Reversed role of CD36 deficiency in high-fat diet or methionine/choline-deficient diet-induced hepatic steatosis and steatohepatitis

Introduction Cluster of differentiation 36 (CD36) is highly expressed in the liver of patients with metabolic dysfunction-associated fatty liver disease (MAFLD) or metabolic dysfunction-associated steatohepatitis (MASH). However, the precise role of CD36 in MAFLD/MASH is controversial. In the current study, we aimed to uncover the role of CD36 in the early stage of MAFLD/MASH induced by high-fat diet (HFD) and methionine/choline-deficient (MCD) diet.

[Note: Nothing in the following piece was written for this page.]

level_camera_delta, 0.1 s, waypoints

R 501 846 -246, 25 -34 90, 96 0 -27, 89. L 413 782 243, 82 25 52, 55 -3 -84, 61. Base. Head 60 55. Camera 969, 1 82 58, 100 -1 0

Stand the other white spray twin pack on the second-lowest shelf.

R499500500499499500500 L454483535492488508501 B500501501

Methods CD36 −/− mice and littermate control mice were fed a normal food diet (NCD); HFD or MCD diet for 6 weeks. Results We determined that CD36 deficiency attenuated HFD-induced hepatic steatosis while exacerbating MCD diet-induced steatohepatitis. Mechanistically, CD36 deficiency reduced HFD-induced expression of fatty acid synthase (FASN), sterol regulatory element binding protein 1c (SREBP1c), and acetyl-CoA carboxylase alpha (ACC1), thereby inhibiting de novo fatty acid synthesis. The expression of superoxide dismutase and genes involving fatty acid oxidation was inhibited by MCD diet. CD36 deficiency reduced expression of genes involving fatty acid oxidation, while MCD diet had no effect on these genes expression in CD36 −/− mice. Meanwhile, MCD diet-reduced superoxide dismutase expression was further inhibited by CD36 deficiency. Thus, MCD-induced liver ROS and inflammation were further enhanced by CD36 deficiency. By liver lipidomic analysis, we found that the levels of triglyceride (TG), diacylglycerols (DG), acylcarnitine (AcCA), ceramide (Cer) and LPC were increased, while phosphatidylcholine/phosphatidylethanolamine (PC/PE) were decreased in MCD diet-treated CD36 −/− mice compared with MCD diet-treated wild type mice. Indeed, the expression of serine palmitoyltransferase 2 (SPTLC2), the key rate-limiting enzyme of ceramide synthesis, was higher in CD36 −/− mice. Discussion CD36 deficiency improves HFD-induced MAFLD by inhibiting fatty acid synthesis, while accelerating MCD diet-induced MASH via promoting Cer, LPC, TG and DG accumulation to accelerate liver inflammation. The complex role of CD36 in MAFLD/MASH needs more investigation to discover the precise and effective strategy when targeting CD36.